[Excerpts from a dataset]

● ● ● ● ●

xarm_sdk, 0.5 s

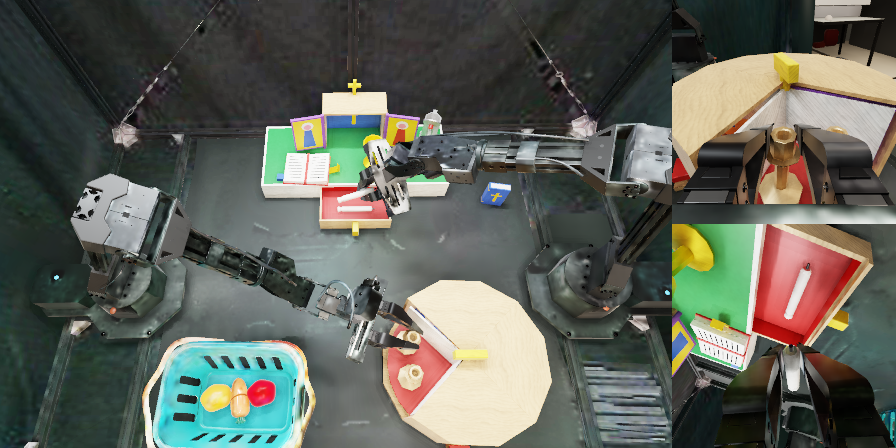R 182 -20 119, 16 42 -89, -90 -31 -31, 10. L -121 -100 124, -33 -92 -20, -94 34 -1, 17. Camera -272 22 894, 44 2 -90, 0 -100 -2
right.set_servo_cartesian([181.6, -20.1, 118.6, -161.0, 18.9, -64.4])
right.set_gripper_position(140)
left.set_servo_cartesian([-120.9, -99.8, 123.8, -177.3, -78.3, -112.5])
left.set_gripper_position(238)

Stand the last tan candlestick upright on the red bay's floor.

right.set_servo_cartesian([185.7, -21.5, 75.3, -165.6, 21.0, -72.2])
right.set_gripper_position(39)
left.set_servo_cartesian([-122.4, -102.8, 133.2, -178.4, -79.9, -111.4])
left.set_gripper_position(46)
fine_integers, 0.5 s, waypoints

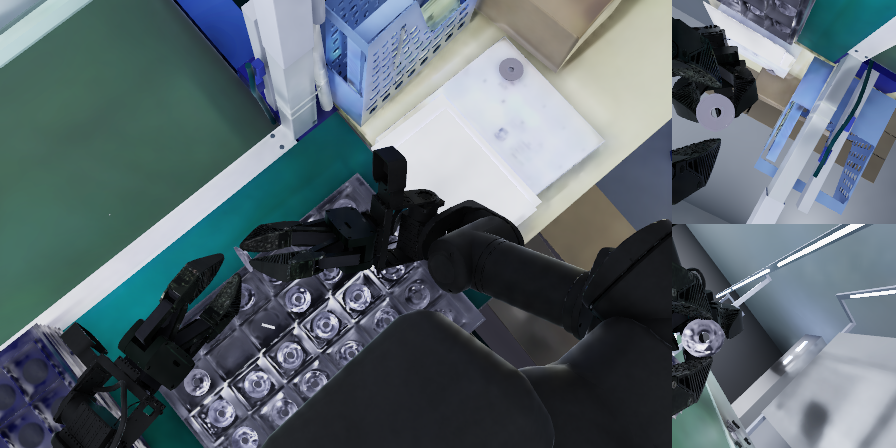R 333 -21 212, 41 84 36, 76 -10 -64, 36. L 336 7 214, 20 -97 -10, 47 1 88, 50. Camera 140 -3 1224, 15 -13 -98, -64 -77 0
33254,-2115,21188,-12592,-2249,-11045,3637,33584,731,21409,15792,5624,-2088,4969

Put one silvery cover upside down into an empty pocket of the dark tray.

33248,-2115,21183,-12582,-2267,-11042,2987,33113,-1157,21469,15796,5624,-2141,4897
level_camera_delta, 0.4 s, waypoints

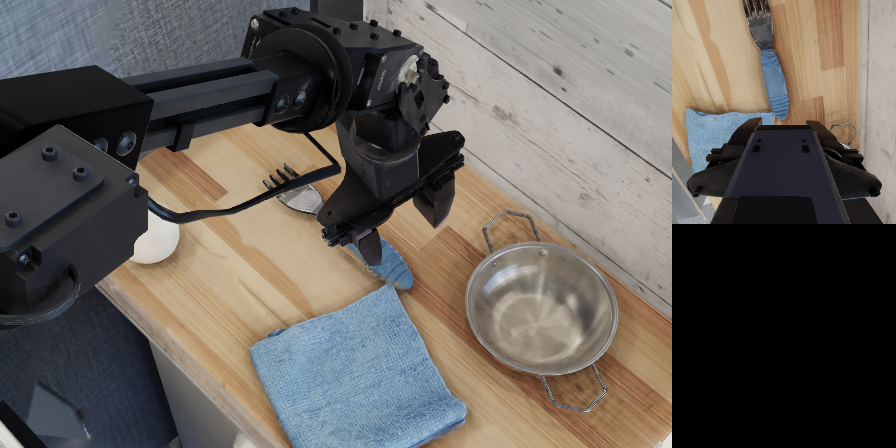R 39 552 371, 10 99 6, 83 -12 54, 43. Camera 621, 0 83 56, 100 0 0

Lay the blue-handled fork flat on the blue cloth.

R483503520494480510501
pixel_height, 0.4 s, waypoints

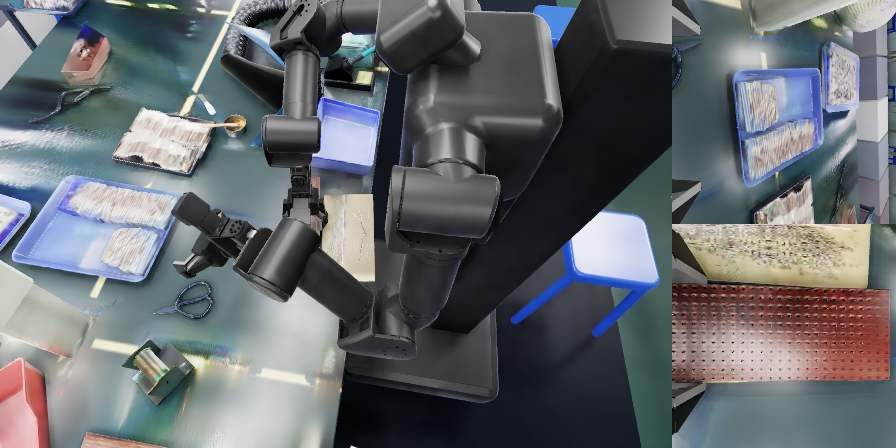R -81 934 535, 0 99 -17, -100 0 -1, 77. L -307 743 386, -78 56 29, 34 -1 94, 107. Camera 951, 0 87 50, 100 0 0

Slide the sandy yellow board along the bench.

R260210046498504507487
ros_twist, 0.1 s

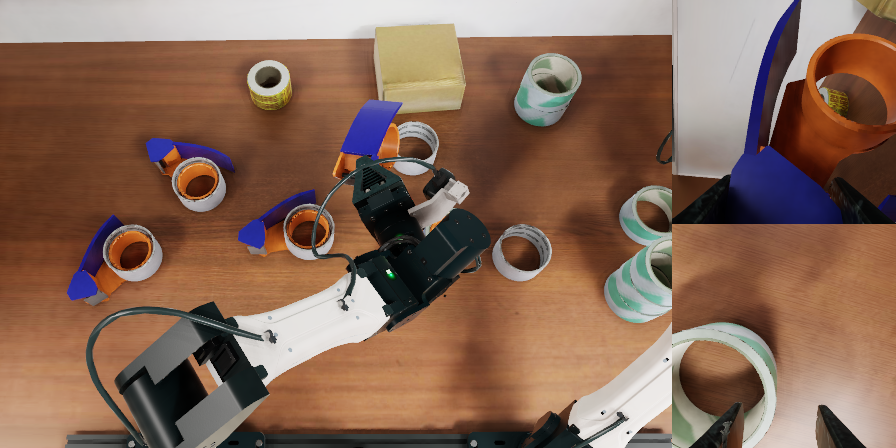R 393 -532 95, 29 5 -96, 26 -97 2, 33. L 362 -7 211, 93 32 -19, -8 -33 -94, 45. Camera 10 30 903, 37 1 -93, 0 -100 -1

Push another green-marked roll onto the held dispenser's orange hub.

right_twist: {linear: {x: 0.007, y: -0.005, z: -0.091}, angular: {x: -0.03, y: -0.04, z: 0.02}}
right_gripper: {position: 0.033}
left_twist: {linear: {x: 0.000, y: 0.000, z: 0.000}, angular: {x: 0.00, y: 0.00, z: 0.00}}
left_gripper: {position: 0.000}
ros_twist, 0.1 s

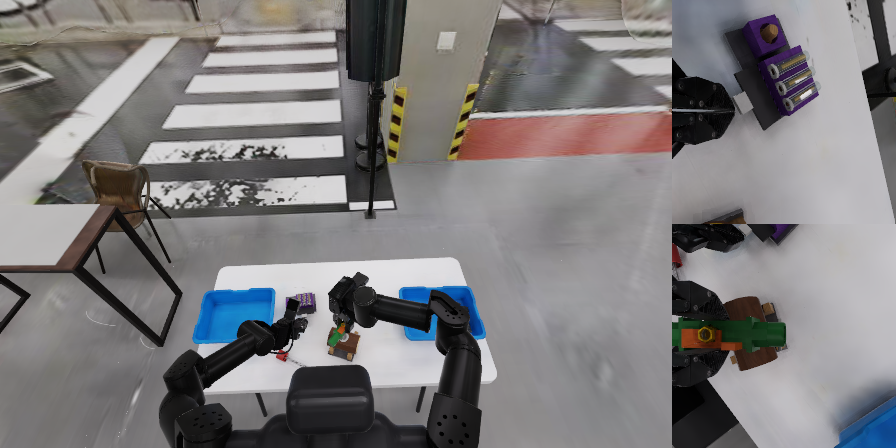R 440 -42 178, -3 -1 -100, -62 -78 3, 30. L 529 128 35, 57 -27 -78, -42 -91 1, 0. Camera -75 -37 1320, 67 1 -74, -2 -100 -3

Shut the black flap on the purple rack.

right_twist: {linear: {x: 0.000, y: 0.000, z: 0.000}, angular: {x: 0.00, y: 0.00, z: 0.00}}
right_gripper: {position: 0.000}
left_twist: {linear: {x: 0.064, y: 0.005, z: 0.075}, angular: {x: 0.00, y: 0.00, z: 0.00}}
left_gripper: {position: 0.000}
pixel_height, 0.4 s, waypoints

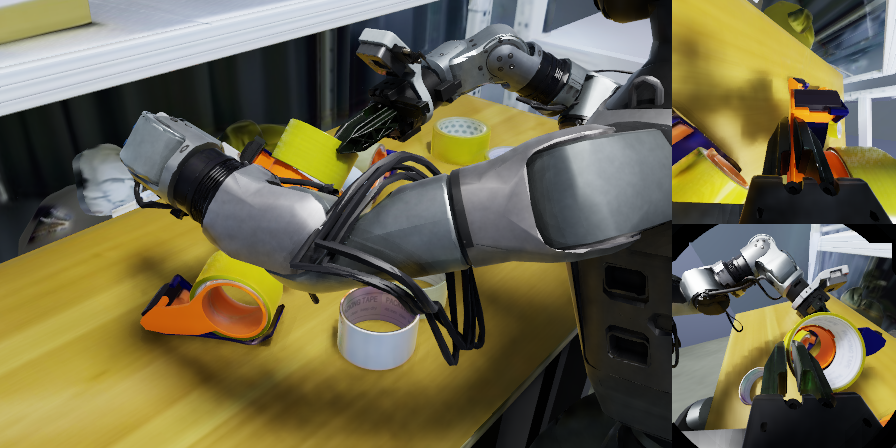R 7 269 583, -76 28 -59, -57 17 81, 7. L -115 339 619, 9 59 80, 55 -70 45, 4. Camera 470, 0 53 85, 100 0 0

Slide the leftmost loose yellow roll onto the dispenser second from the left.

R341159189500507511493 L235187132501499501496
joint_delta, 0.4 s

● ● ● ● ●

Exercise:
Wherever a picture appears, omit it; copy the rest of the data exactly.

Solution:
xarm_sdk, 0.5 s

R 182 -20 119, 16 42 -89, -90 -31 -31, 10. L -121 -100 124, -33 -92 -20, -94 34 -1, 17. Camera -272 22 894, 44 2 -90, 0 -100 -2
right.set_servo_cartesian([181.6, -20.1, 118.6, -161.0, 18.9, -64.4])
right.set_gripper_position(140)
left.set_servo_cartesian([-120.9, -99.8, 123.8, -177.3, -78.3, -112.5])
left.set_gripper_position(238)

Stand the last tan candlestick upright on the red bay's floor.

right.set_servo_cartesian([185.7, -21.5, 75.3, -165.6, 21.0, -72.2])
right.set_gripper_position(39)
left.set_servo_cartesian([-122.4, -102.8, 133.2, -178.4, -79.9, -111.4])
left.set_gripper_position(46)
fine_integers, 0.5 s, waypoints

R 333 -21 212, 41 84 36, 76 -10 -64, 36. L 336 7 214, 20 -97 -10, 47 1 88, 50. Camera 140 -3 1224, 15 -13 -98, -64 -77 0
33254,-2115,21188,-12592,-2249,-11045,3637,33584,731,21409,15792,5624,-2088,4969

Put one silvery cover upside down into an empty pocket of the dark tray.

33248,-2115,21183,-12582,-2267,-11042,2987,33113,-1157,21469,15796,5624,-2141,4897
level_camera_delta, 0.4 s, waypoints

R 39 552 371, 10 99 6, 83 -12 54, 43. Camera 621, 0 83 56, 100 0 0

Lay the blue-handled fork flat on the blue cloth.

R483503520494480510501
pixel_height, 0.4 s, waypoints

R -81 934 535, 0 99 -17, -100 0 -1, 77. L -307 743 386, -78 56 29, 34 -1 94, 107. Camera 951, 0 87 50, 100 0 0

Slide the sandy yellow board along the bench.

R260210046498504507487
ros_twist, 0.1 s

R 393 -532 95, 29 5 -96, 26 -97 2, 33. L 362 -7 211, 93 32 -19, -8 -33 -94, 45. Camera 10 30 903, 37 1 -93, 0 -100 -1

Push another green-marked roll onto the held dispenser's orange hub.

right_twist: {linear: {x: 0.007, y: -0.005, z: -0.091}, angular: {x: -0.03, y: -0.04, z: 0.02}}
right_gripper: {position: 0.033}
left_twist: {linear: {x: 0.000, y: 0.000, z: 0.000}, angular: {x: 0.00, y: 0.00, z: 0.00}}
left_gripper: {position: 0.000}
ros_twist, 0.1 s

R 440 -42 178, -3 -1 -100, -62 -78 3, 30. L 529 128 35, 57 -27 -78, -42 -91 1, 0. Camera -75 -37 1320, 67 1 -74, -2 -100 -3

Shut the black flap on the purple rack.

right_twist: {linear: {x: 0.000, y: 0.000, z: 0.000}, angular: {x: 0.00, y: 0.00, z: 0.00}}
right_gripper: {position: 0.000}
left_twist: {linear: {x: 0.064, y: 0.005, z: 0.075}, angular: {x: 0.00, y: 0.00, z: 0.00}}
left_gripper: {position: 0.000}
pixel_height, 0.4 s, waypoints

R 7 269 583, -76 28 -59, -57 17 81, 7. L -115 339 619, 9 59 80, 55 -70 45, 4. Camera 470, 0 53 85, 100 0 0

Slide the leftmost loose yellow roll onto the dispenser second from the left.

R341159189500507511493 L235187132501499501496
joint_delta, 0.4 s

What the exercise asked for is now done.